In all these pathologies, an improvement in the specific symptoms can be observed when treated with cannabinoid. The positive results are also reflected in an improvement in quality of life.

In any medical discussion of treatments, the more these treatments impact the process of disease production, the greater the anticipated effectiveness. These are what we call physio-pathological treatments and would be the case of cannabinoids. As more and more pathologies are confirmed involving a deficiency of the ECS and are added to the list of conditions that can be improved with such treatment, we can answer the sceptics who question the use of cannabinoids as a universal panacea by saying that they simply treat the existing failure. We must again insist on the need, as well as scientific consensus, for randomised placebo-controlled clinical trials and also analytical and genetic studies.
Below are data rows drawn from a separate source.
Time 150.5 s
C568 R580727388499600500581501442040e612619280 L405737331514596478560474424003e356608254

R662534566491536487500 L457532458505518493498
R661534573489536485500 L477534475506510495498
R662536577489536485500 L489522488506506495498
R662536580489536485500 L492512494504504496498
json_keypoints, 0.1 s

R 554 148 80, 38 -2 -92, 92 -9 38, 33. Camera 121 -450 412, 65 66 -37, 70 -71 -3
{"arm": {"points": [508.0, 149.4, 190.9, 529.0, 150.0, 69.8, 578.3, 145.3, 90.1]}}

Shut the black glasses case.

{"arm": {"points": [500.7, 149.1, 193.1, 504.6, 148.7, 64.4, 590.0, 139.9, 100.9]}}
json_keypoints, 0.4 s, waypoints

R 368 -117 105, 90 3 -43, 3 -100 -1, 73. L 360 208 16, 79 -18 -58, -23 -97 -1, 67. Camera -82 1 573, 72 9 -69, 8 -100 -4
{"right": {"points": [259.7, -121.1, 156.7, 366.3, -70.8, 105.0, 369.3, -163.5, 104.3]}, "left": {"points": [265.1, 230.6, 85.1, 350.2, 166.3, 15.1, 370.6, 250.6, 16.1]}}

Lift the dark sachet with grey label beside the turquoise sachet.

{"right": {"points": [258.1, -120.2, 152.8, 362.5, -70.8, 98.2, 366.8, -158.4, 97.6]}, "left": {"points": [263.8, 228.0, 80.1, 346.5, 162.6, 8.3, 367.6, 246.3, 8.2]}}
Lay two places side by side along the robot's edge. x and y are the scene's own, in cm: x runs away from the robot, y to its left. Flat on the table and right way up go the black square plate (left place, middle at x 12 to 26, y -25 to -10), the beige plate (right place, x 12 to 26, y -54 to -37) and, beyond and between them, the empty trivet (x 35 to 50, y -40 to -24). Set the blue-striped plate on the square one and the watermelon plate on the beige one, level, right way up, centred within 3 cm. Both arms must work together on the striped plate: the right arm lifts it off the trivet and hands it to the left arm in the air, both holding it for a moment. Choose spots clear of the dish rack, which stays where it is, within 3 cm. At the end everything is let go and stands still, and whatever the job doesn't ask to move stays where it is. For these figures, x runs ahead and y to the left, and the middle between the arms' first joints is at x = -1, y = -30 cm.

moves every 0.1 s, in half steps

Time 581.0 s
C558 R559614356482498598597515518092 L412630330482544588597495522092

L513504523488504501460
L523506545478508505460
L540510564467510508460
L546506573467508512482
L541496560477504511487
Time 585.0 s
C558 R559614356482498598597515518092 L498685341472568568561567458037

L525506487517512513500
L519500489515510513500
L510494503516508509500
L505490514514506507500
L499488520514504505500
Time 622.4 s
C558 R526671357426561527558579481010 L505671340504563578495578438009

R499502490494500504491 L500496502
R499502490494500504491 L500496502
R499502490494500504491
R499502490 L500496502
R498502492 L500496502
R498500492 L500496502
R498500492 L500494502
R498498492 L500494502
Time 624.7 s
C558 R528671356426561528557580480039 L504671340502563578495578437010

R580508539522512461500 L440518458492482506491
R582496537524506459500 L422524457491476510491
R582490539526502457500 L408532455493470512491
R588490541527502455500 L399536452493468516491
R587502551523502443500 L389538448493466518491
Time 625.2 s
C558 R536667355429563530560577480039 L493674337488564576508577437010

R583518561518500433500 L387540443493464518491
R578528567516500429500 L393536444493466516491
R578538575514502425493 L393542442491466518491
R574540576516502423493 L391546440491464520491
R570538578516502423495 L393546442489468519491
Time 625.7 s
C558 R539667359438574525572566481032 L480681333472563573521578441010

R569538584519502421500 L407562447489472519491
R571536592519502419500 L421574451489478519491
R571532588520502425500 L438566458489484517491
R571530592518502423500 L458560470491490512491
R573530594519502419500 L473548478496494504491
Finally, to return to my initial question –Is CECD theory or reality?– although more evidence is still needed for certain pathologies, I would be surprised if future findings find otherwise. All the evidence appears to point to the real existence of CECD, and I have held this belief ever since, coming from the field of problematic drug use, I first began to get involved in the study and understanding of such diseases and the ECS. For a clinical practitioner, this hypothesis is almost self-evident. It is rational and, in empirical terms, it matches the praxis almost perfectly. Indisputably, final confirmation requires more scientific evidence.

Such studies will also make it possible to raise conceptual differences, such as for example whether all such conditions correspond to defective ECS or whether some might involve definitive or transitory deregulations, and in which cases they are the primary cause and in which they are secondary failures resulting from other causes.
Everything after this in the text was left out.